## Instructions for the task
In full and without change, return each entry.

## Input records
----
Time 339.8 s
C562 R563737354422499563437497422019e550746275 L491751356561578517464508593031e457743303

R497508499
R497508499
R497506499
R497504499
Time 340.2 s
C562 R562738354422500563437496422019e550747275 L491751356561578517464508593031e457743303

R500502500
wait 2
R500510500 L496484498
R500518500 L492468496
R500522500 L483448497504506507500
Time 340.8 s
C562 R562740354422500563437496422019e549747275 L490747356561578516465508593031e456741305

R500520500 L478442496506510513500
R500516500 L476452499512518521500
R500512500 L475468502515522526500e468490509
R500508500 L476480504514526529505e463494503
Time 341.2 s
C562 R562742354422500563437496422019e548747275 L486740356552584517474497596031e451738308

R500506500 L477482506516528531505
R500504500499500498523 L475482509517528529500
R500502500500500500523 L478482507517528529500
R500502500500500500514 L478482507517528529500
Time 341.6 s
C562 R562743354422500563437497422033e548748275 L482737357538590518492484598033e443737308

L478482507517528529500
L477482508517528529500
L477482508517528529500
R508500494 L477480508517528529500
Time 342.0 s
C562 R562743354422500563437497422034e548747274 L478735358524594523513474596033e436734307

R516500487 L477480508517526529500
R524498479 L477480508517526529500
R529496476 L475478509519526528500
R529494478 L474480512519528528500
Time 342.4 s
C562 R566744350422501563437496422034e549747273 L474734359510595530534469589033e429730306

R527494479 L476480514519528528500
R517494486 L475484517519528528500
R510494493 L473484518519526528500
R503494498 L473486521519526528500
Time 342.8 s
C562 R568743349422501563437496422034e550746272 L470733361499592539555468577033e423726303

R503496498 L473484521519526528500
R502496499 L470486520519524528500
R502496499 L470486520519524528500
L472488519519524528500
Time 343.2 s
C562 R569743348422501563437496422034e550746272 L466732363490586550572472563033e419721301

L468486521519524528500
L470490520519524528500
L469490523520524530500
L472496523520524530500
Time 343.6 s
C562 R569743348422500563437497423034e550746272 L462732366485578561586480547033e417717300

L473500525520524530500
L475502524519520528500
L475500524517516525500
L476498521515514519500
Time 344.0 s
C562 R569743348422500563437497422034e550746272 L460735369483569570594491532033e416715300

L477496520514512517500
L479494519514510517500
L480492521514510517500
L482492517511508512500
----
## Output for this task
Time 339.8 s
C562 R563737354422499563437497422019e550746275 L491751356561578517464508593031e457743303

R497508499
R497508499
R497506499
R497504499
Time 340.2 s
C562 R562738354422500563437496422019e550747275 L491751356561578517464508593031e457743303

R500502500
wait 2
R500510500 L496484498
R500518500 L492468496
R500522500 L483448497504506507500
Time 340.8 s
C562 R562740354422500563437496422019e549747275 L490747356561578516465508593031e456741305

R500520500 L478442496506510513500
R500516500 L476452499512518521500
R500512500 L475468502515522526500e468490509
R500508500 L476480504514526529505e463494503
Time 341.2 s
C562 R562742354422500563437496422019e548747275 L486740356552584517474497596031e451738308

R500506500 L477482506516528531505
R500504500499500498523 L475482509517528529500
R500502500500500500523 L478482507517528529500
R500502500500500500514 L478482507517528529500
Time 341.6 s
C562 R562743354422500563437497422033e548748275 L482737357538590518492484598033e443737308

L478482507517528529500
L477482508517528529500
L477482508517528529500
R508500494 L477480508517528529500
Time 342.0 s
C562 R562743354422500563437497422034e548747274 L478735358524594523513474596033e436734307

R516500487 L477480508517526529500
R524498479 L477480508517526529500
R529496476 L475478509519526528500
R529494478 L474480512519528528500
Time 342.4 s
C562 R566744350422501563437496422034e549747273 L474734359510595530534469589033e429730306

R527494479 L476480514519528528500
R517494486 L475484517519528528500
R510494493 L473484518519526528500
R503494498 L473486521519526528500
Time 342.8 s
C562 R568743349422501563437496422034e550746272 L470733361499592539555468577033e423726303

R503496498 L473484521519526528500
R502496499 L470486520519524528500
R502496499 L470486520519524528500
L472488519519524528500
Time 343.2 s
C562 R569743348422501563437496422034e550746272 L466732363490586550572472563033e419721301

L468486521519524528500
L470490520519524528500
L469490523520524530500
L472496523520524530500
Time 343.6 s
C562 R569743348422500563437497423034e550746272 L462732366485578561586480547033e417717300

L473500525520524530500
L475502524519520528500
L475500524517516525500
L476498521515514519500
Time 344.0 s
C562 R569743348422500563437497422034e550746272 L460735369483569570594491532033e416715300

L477496520514512517500
L479494519514510517500
L480492521514510517500
L482492517511508512500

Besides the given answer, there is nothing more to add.